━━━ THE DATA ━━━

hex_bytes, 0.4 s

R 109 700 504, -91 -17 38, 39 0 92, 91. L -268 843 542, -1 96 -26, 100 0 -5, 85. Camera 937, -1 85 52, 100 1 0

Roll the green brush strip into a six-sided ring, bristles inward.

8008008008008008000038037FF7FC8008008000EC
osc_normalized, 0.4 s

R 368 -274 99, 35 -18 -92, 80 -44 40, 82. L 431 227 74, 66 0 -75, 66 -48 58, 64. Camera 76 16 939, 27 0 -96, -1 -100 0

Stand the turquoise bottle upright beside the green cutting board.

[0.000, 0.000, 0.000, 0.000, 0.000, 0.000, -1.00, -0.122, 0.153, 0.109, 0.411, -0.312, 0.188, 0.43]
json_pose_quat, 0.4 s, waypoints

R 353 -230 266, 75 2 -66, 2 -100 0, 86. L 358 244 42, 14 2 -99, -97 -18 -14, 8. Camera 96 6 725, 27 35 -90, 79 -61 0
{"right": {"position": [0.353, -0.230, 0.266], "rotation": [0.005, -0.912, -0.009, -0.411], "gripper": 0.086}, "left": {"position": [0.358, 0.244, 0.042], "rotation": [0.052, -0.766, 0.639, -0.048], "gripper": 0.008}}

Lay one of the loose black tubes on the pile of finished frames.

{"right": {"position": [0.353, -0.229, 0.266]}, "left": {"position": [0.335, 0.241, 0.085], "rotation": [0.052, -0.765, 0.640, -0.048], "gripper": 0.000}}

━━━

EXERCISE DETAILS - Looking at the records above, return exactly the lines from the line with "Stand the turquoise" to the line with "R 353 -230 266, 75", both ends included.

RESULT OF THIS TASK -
Stand the turquoise bottle upright beside the green cutting board.

[0.000, 0.000, 0.000, 0.000, 0.000, 0.000, -1.00, -0.122, 0.153, 0.109, 0.411, -0.312, 0.188, 0.43]
json_pose_quat, 0.4 s, waypoints

R 353 -230 266, 75 2 -66, 2 -100 0, 86. L 358 244 42, 14 2 -99, -97 -18 -14, 8. Camera 96 6 725, 27 35 -90, 79 -61 0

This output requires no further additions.